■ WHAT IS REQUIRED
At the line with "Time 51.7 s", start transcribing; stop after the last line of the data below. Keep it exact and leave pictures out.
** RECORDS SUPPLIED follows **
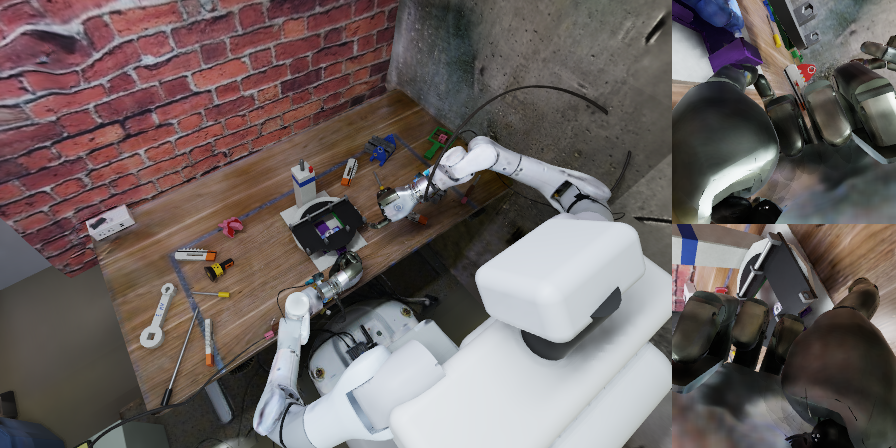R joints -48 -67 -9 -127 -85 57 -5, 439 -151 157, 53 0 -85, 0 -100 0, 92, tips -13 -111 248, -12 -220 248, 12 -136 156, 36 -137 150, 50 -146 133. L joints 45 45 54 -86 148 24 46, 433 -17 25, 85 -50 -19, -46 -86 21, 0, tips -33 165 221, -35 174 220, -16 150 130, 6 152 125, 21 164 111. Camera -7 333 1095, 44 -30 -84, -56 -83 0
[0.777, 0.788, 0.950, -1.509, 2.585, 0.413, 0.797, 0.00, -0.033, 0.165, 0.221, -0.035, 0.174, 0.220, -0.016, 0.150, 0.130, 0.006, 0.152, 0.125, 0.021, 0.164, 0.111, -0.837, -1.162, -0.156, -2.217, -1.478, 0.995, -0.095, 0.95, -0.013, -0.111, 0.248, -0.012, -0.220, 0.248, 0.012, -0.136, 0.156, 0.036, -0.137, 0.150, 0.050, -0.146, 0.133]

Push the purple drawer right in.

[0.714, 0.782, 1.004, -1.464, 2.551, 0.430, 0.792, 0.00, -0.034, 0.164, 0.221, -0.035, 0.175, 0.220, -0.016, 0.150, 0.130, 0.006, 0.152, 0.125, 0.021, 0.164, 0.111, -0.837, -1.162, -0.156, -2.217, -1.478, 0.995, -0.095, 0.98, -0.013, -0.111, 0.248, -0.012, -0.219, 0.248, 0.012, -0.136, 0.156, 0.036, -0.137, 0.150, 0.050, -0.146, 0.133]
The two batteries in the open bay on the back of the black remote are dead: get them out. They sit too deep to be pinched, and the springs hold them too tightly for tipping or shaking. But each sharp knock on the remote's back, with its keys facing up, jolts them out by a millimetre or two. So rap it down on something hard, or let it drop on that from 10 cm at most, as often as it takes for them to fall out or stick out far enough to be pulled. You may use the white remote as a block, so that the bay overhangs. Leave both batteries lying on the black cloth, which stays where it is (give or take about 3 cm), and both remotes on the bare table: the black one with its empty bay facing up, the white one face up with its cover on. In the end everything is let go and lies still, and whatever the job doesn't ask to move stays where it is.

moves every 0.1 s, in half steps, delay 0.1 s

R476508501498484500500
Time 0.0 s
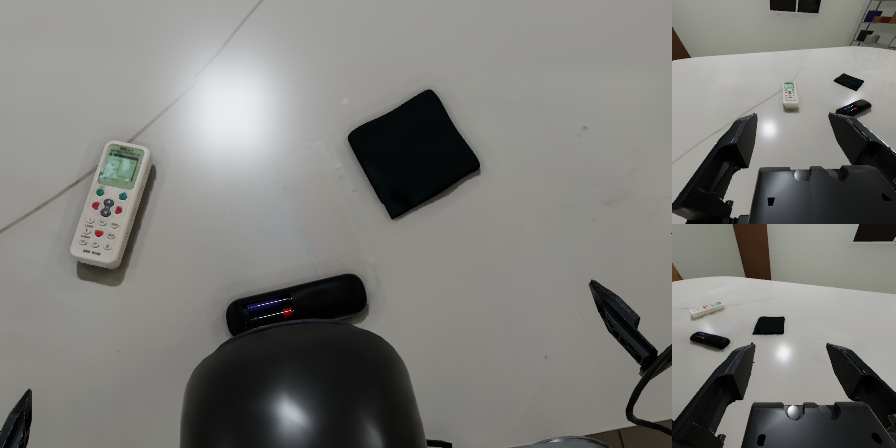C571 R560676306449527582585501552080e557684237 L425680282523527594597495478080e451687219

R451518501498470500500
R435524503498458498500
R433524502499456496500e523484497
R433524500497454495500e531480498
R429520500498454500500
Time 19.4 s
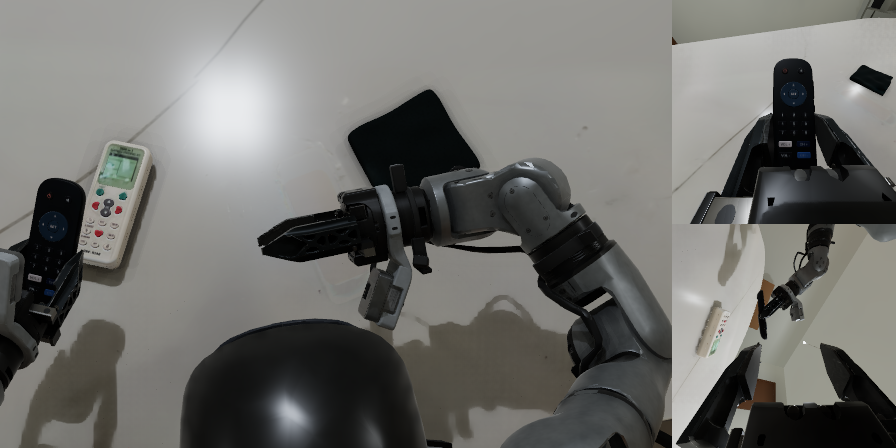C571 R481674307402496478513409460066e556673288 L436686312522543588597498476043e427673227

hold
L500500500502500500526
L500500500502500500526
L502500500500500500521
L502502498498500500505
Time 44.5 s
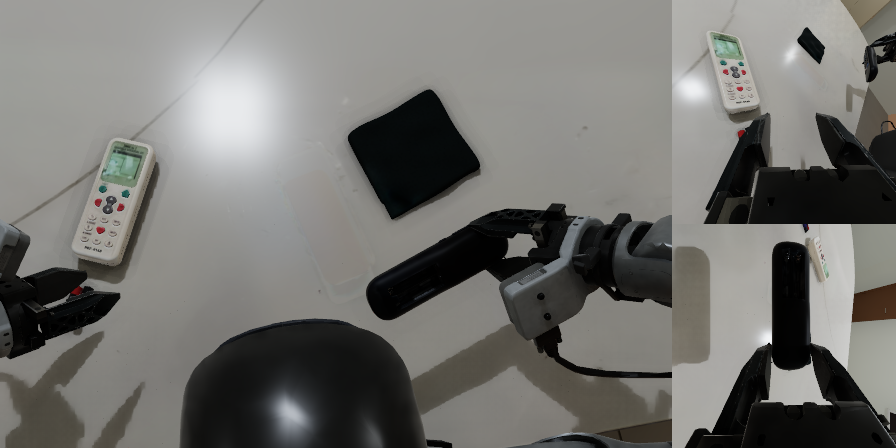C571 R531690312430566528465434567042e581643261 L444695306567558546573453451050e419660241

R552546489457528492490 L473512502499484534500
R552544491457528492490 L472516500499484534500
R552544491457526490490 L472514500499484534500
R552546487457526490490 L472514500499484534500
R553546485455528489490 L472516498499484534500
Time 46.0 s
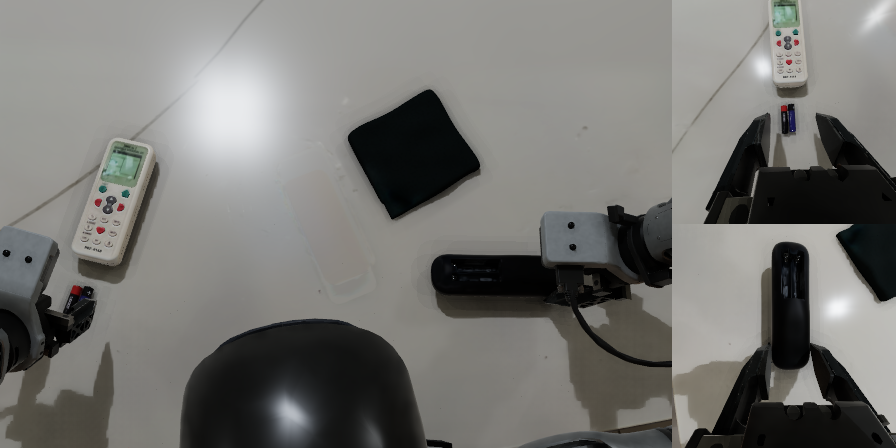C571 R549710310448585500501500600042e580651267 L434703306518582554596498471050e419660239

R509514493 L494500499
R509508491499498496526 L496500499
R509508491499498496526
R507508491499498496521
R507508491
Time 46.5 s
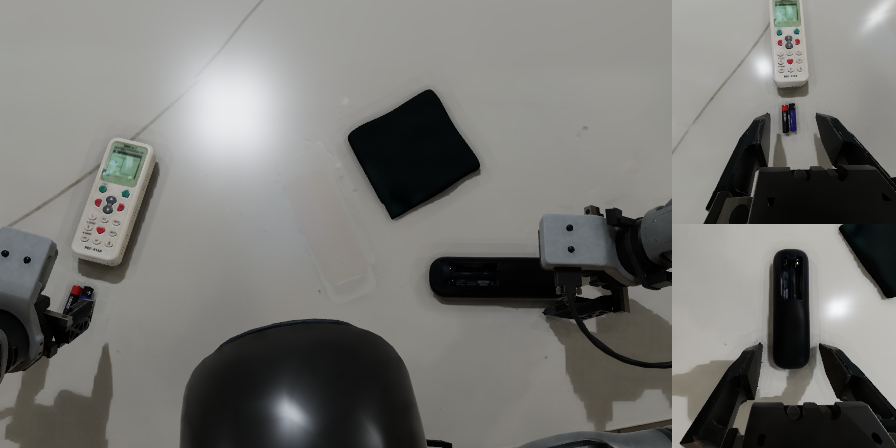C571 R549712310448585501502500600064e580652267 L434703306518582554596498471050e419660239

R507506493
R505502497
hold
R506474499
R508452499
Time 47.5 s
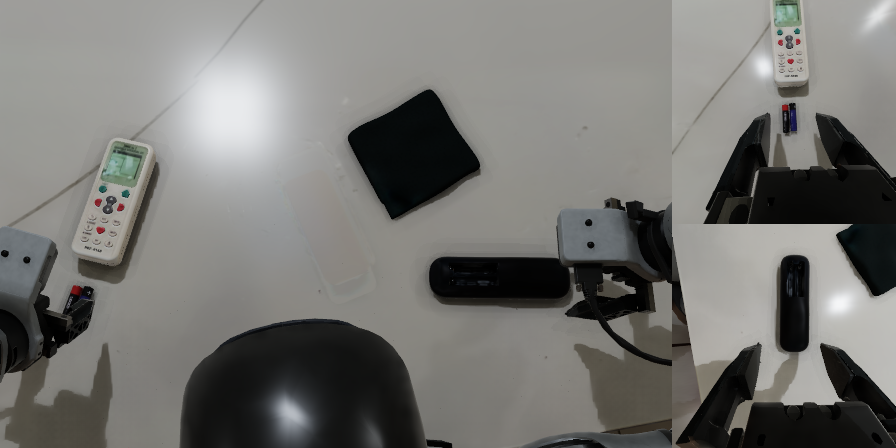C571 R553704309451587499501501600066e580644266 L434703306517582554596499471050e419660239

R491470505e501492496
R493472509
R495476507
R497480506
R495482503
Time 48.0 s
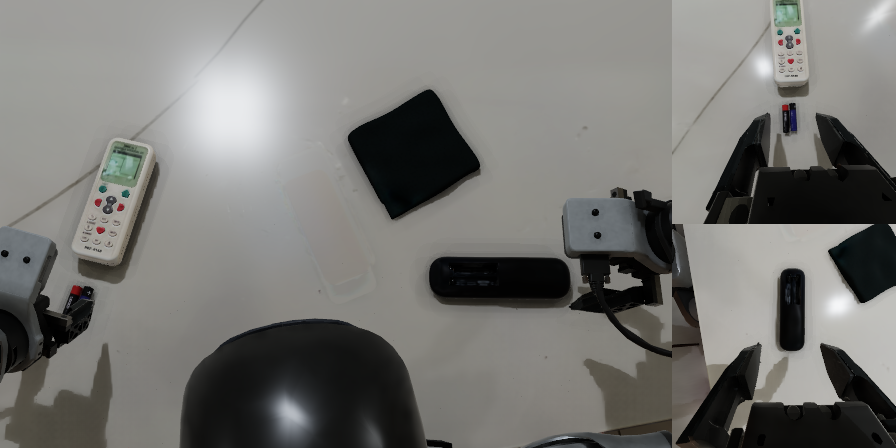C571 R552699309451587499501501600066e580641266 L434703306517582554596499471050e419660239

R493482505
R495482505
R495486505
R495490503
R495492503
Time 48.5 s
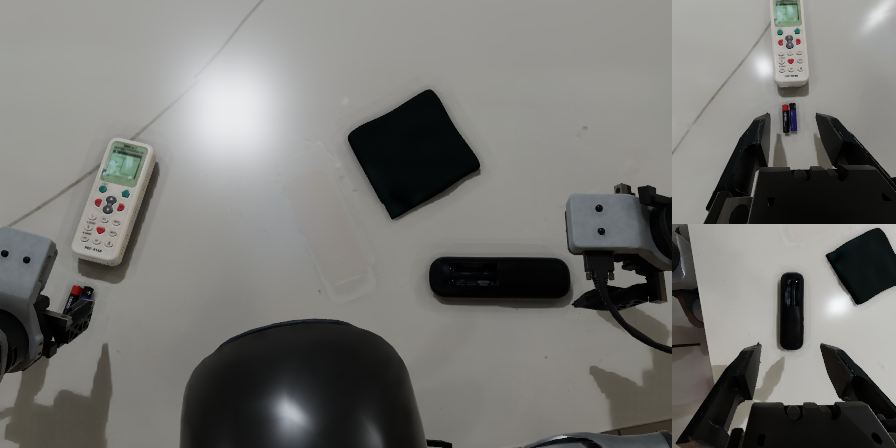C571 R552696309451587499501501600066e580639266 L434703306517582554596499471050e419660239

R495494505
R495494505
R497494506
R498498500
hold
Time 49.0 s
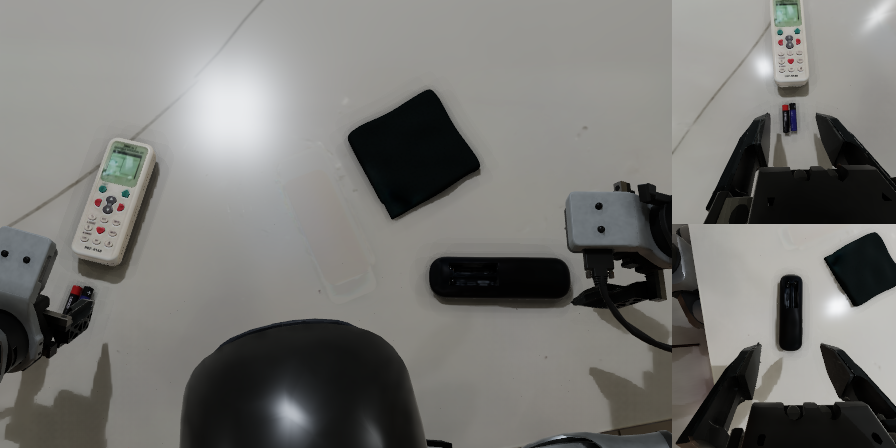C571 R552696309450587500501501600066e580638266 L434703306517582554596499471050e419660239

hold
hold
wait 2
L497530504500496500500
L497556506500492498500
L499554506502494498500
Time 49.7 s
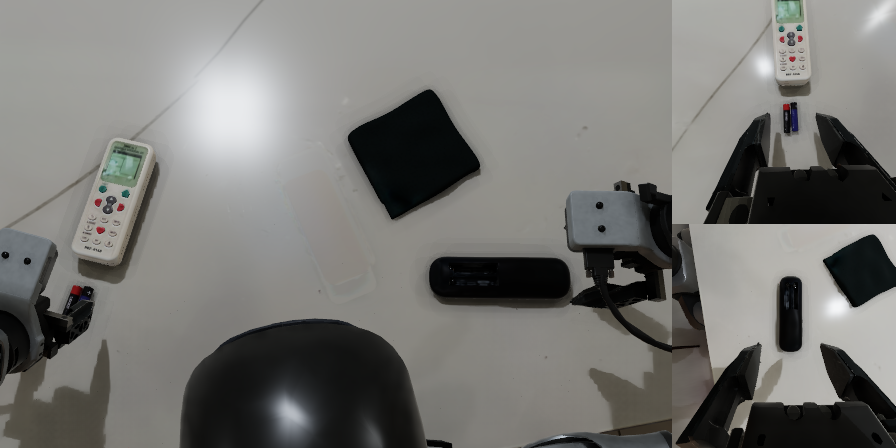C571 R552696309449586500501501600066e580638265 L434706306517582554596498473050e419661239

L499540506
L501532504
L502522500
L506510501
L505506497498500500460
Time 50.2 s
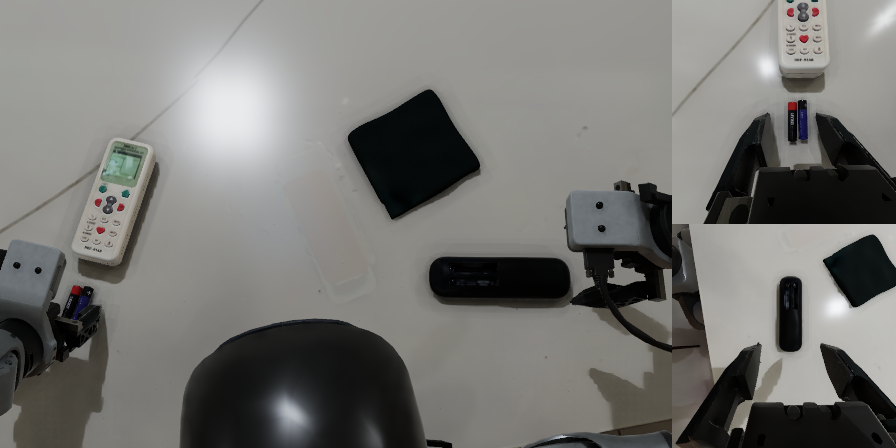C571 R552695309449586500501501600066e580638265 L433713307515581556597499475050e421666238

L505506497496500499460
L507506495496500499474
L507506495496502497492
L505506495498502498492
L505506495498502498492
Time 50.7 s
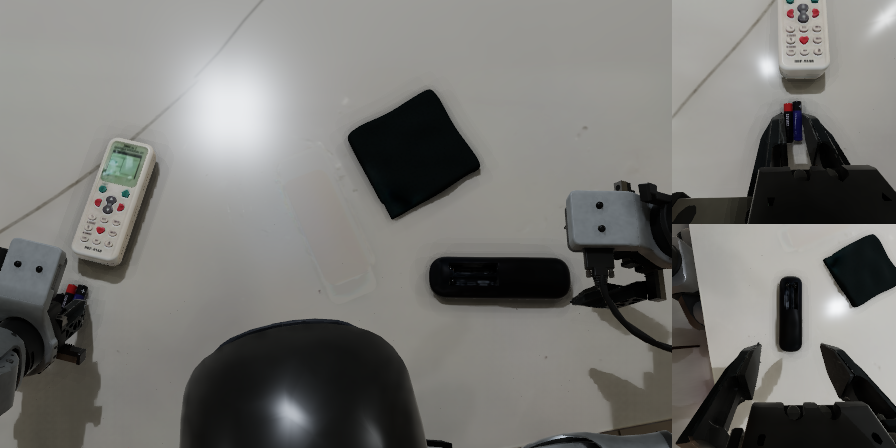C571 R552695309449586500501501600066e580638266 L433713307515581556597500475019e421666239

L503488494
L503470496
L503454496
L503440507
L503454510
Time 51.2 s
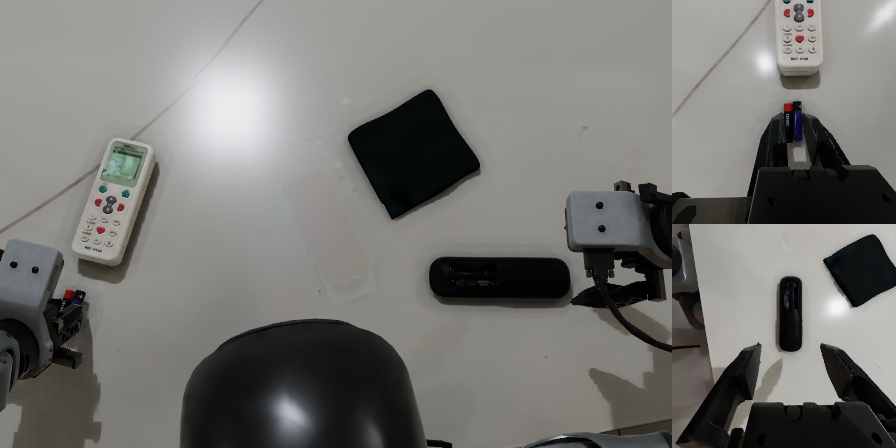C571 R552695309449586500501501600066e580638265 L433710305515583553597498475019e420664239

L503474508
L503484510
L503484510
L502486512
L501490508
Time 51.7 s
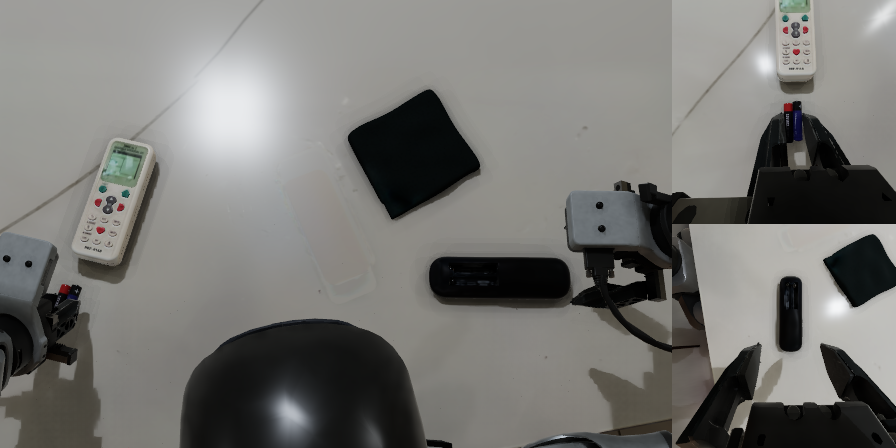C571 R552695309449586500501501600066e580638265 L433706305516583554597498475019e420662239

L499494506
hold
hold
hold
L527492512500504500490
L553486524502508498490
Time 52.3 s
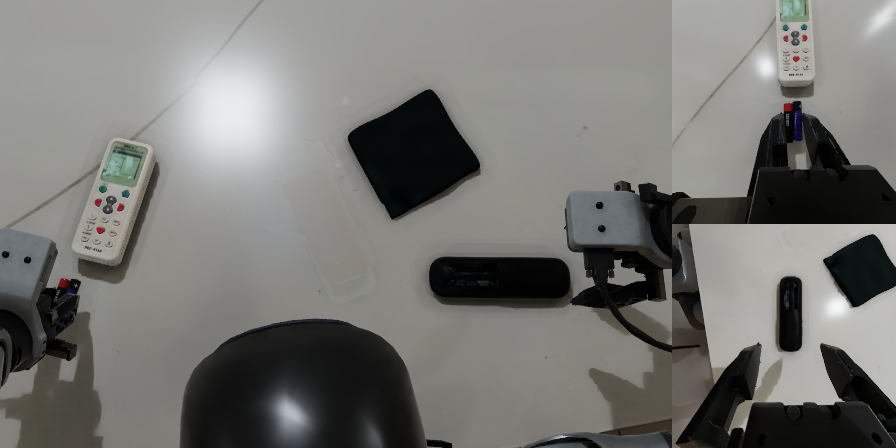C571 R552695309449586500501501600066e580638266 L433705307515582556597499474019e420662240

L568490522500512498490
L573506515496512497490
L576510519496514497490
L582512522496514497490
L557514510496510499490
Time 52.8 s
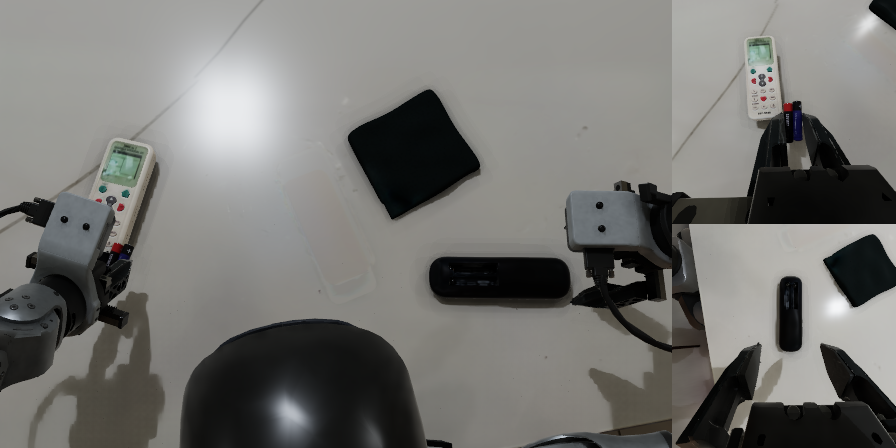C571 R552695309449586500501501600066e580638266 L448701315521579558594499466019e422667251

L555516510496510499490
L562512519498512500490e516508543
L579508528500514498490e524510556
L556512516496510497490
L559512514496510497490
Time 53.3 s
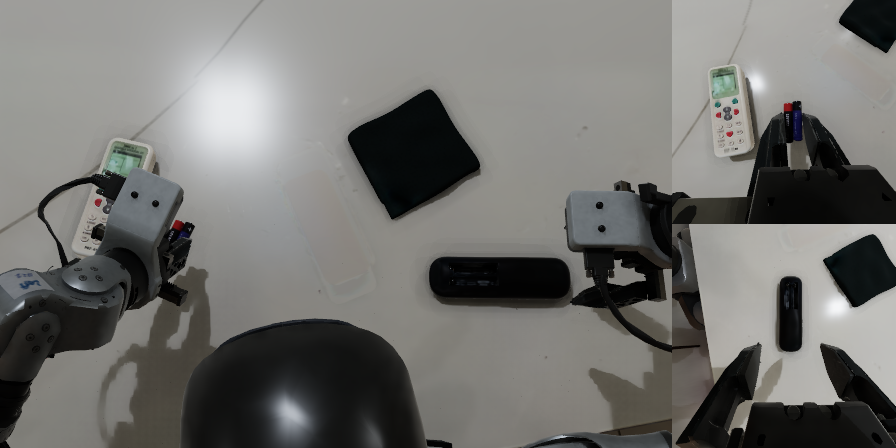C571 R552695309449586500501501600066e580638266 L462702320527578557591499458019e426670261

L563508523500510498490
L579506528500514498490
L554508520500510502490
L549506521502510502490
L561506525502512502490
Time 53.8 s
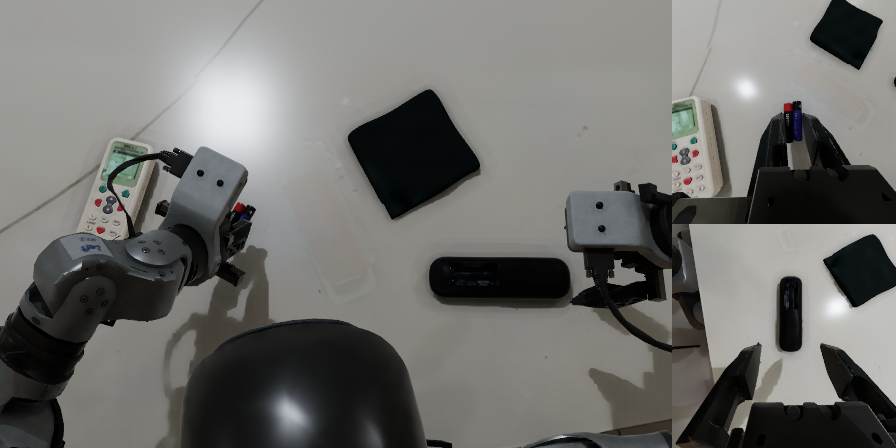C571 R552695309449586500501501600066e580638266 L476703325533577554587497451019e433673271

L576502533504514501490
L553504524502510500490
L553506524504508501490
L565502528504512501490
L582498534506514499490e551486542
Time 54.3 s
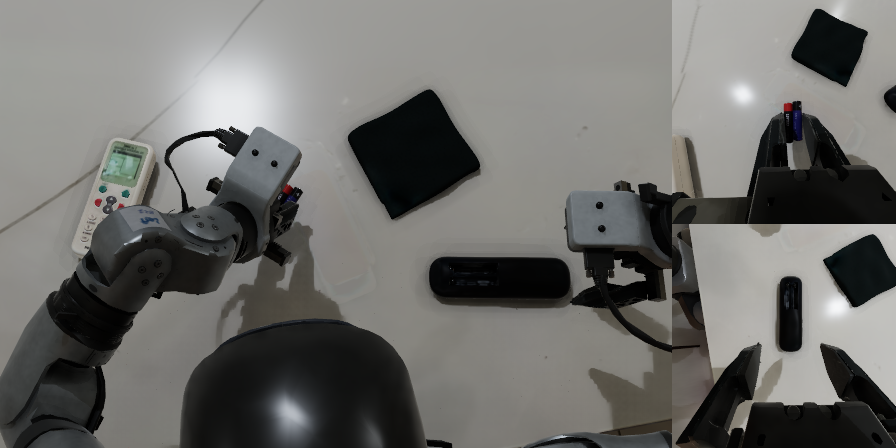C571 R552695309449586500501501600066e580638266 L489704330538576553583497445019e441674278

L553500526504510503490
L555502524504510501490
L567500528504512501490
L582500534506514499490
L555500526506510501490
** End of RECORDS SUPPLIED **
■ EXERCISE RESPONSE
Time 51.7 s
C571 R552695309449586500501501600066e580638265 L433706305516583554597498475019e420662239

L499494506
hold
hold
hold
L527492512500504500490
L553486524502508498490
Time 52.3 s
C571 R552695309449586500501501600066e580638266 L433705307515582556597499474019e420662240

L568490522500512498490
L573506515496512497490
L576510519496514497490
L582512522496514497490
L557514510496510499490
Time 52.8 s
C571 R552695309449586500501501600066e580638266 L448701315521579558594499466019e422667251

L555516510496510499490
L562512519498512500490e516508543
L579508528500514498490e524510556
L556512516496510497490
L559512514496510497490
Time 53.3 s
C571 R552695309449586500501501600066e580638266 L462702320527578557591499458019e426670261

L563508523500510498490
L579506528500514498490
L554508520500510502490
L549506521502510502490
L561506525502512502490
Time 53.8 s
C571 R552695309449586500501501600066e580638266 L476703325533577554587497451019e433673271

L576502533504514501490
L553504524502510500490
L553506524504508501490
L565502528504512501490
L582498534506514499490e551486542
Time 54.3 s
C571 R552695309449586500501501600066e580638266 L489704330538576553583497445019e441674278

L553500526504510503490
L555502524504510501490
L567500528504512501490
L582500534506514499490
L555500526506510501490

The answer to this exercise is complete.